I love math. There is such a beauty in the non-subjective way that there can be only 1 right answer. I'm enjoying teaching my children that there are many ways to tackle a problem and all result in the same answer. As an FPGA developer there is a similar love of the determinism that environment provides. There is a reason for every change in state and event that occurs. Even if that reason may be frustratingly difficult to determine sometimes.
But in the world of DSP, the exact nature of math can begin to break down. Floating-point and fixed-point numbers are approximation of real-world values. The resolution of these numbers and the methods used in the conversions can add a layer of ambiguity. Make no mistake, the rules of math are not suddenly becoming debatable, just added conversions add before unaccounted for steps in the process.
This changes the ability to tackle a problem in multiple ways and regardless of method selected, get the exact same answer. For example, take an FFT operation on a collection of double-precision floating point numbers. The resolution of a double is very high but still has a limit. An operation that takes two doubles in and produces a double still has to produce a result that is resolved into the proper format and not a real world number. This rounding (or other) process changes the result, even if just slightly. During the FFT process there are various stages of multiplication and addition. Two different implementations of the algorithm might do the operations in two separate but equivalent orders. Each operation will require its own conversion of the results to doubles. This will result in slightly different double values in the process. The result of the two will match until you get deeper and deeper into resolution where they will deviate. This difference will be more noticeable as the number of bits is reduced, as is the case in fixed-point implementations.
So the task of unit testing is now not as straightforward. We cannot simply verify that our fixed-point FPGA algorithm produces the exact same number as the floating-point host model. How do we quantify that the results are acceptable? There are many different approaches used and selection can be based on the type of algorithm. Some common approaches:
- Results are within +/- 1 LSb
- Compare SNR of model and FPGA
- Statistical analysis of resulting distribution (i.e. histograms)
But in developing these algorithms there are more things that can go wrong outside of the math.

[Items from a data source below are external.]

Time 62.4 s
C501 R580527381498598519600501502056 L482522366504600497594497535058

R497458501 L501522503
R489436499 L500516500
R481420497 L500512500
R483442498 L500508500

A state-machine controlling the algorithm might have bugs. There might be issues in flow control causing overflow or underflows. The configuration data might be parsed incorrectly. The latency might not be properly compensated. These and many other issues can cause the resulting analysis to fail. But how are we going to determine what is wrong when all we know is the results are not within +/- 1 LSb? We need a first pass way to make sure all aspects of the algorithm are working together correctly.
A timing diagram, from a sampling probe, is a traditional and very insightful approach. It provides useful information on state changes and events. It's harder to use a timing diagram to check the correctness of the fixed-point data. That is why we have found our most useful first approach at testing these types of algorithms is something we call the 'Candy-Stripe' approach. The idea is to plot the FPGA fixed-point output on the same graph as the host model floating-point output creating a sort of waveform timing diagram. Obviously rocket science being used here!
When things are working the resulting graph shows a thick red line under a thinner white line (the "Candy-Stripe").
When it goes wrong there are two distinct lines.While it does not sound like much, there is an insight that can be obtained by seeing the two waveforms together that can't be determined by doing bit comparisons. Some examples:
- Finding an I/Q swap by noticing the 'I' red line more closely resembles the 'Q' white line (and vice versa)
- See the 'I' and/or 'Q' data is negated as the red and white lines become mirror images
- Noticing clipping in fixed-point data
- Determine that all or intermediate steps do not have enough fixed-point resolution as the red line looks like a noisy version of the white line
- Latency issues where the red line leads or lags the white line
- Dropped samples or intermittent issues were the lines mostly agree but deviate in certain areas
At Averna we have created standardized utilities to help quickly create candy-stripe unit tests. We have found they expedite our test creation process. The candy-stripe is so prevalent in the office that during algorithm development times in the project you can quickly look around at all the different developers monitors and get a feel for their success based on the status of the currently displayed candy stripe. "Did it candy-stripe?" is a common question in our scrums. A round of high fives are always warranted for both the envious "first pull candy-stripe" and the hard-fought battles that eventually find success.
A candy-stripe success is just part of the early steps in unit testing. After passing more advanced analysis is usually required.
– Andy Brown, Principal Systems Engineer at Averna